We’re never called for a good reason. A child has died or they’re dying or there’s a child being transferred from another hospital and they’re critically ill. Or there’s a newborn baby going to surgery. That baby may not make it and the parents might want him or her to be baptised.

The toll

The job takes its toll. In the chaplaincy, there are two of us who are full-time and a there’s part-time post. After our monthly team meeting, we have peer supervision. I honestly believe that unless there is some kind of decent defusing and processing, you could be burnt out in this job. We have a “buddy” system where we look out for each other.

If there’s a particularly difficult case, we talk about it and see what we can learn from it. There’s no judgment. We might say that it wasn’t handled the best way.

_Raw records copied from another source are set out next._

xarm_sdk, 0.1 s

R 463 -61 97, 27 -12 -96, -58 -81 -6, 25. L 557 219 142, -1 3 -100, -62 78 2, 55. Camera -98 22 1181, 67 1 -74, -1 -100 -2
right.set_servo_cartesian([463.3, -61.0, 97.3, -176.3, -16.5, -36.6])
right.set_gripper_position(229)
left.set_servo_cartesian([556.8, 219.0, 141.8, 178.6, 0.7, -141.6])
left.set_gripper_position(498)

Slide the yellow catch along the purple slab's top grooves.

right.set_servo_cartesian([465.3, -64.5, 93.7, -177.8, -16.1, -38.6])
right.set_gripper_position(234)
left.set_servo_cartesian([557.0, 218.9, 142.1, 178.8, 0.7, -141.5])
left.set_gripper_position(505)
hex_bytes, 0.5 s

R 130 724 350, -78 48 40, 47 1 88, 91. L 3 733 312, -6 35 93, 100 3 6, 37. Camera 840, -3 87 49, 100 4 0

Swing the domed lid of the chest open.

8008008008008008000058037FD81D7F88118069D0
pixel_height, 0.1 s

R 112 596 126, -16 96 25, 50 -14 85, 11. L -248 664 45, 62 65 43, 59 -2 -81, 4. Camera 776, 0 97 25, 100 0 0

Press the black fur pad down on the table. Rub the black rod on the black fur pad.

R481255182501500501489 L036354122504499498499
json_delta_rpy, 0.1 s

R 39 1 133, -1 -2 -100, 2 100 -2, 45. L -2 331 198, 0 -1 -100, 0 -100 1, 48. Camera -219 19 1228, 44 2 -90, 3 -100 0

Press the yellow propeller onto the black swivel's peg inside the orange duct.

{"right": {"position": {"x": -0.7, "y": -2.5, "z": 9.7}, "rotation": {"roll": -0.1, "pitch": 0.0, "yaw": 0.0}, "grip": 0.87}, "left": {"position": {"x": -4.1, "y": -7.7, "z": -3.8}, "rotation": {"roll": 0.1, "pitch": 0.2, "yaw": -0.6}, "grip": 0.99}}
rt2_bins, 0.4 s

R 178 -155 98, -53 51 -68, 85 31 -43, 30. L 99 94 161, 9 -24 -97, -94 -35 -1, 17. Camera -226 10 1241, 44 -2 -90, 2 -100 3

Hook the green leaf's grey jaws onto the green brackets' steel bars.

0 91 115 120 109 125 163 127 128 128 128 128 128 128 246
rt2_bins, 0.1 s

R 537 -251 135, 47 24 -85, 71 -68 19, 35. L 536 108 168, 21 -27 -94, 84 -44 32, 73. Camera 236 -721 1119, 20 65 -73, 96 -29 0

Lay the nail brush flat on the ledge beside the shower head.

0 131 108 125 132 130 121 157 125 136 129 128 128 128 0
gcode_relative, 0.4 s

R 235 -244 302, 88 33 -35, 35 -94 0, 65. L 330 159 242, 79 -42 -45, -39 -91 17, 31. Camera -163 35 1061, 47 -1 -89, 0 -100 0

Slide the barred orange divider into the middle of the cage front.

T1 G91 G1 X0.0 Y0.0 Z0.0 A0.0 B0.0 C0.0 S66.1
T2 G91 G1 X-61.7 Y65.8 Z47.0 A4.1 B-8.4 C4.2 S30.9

The second prong is more difficult. We talk about the impact [the case] had on us. You have to allow yourself to be vulnerable in front of your colleagues. Our team of chaplains is small. We each go for personal external supervision with a professional, every four to six weeks. We would see a therapist or a counsellor. I go to a psychotherapist so it’s really looking at the whole thing.

Obviously, confidentiality is important. I don’t talk about other people but I will talk about the impact of situations on me, how the job is impacting on me, where I am now.

Seeing parents broken after the death of a child is the worst part of the job. Their world has ended and they have to try to pick themselves up and build a new life.

In the current climate, infant care is very difficult because more is being asked of staff. The complexity of care has increased dramatically in the past couple of years while staffing levels have dropped. People are stretched, personally and professionally. I do a lot of staff support in my job including a debriefing with the intensive care staff every month or six weeks.

I’ve never doubted God’s existence but I do query the amount of suffering that goes on in the world and why a young child is called home to heaven.

It’s not logical and it’s so unfair because these children are hugely loved. Parents would go in their place if they could.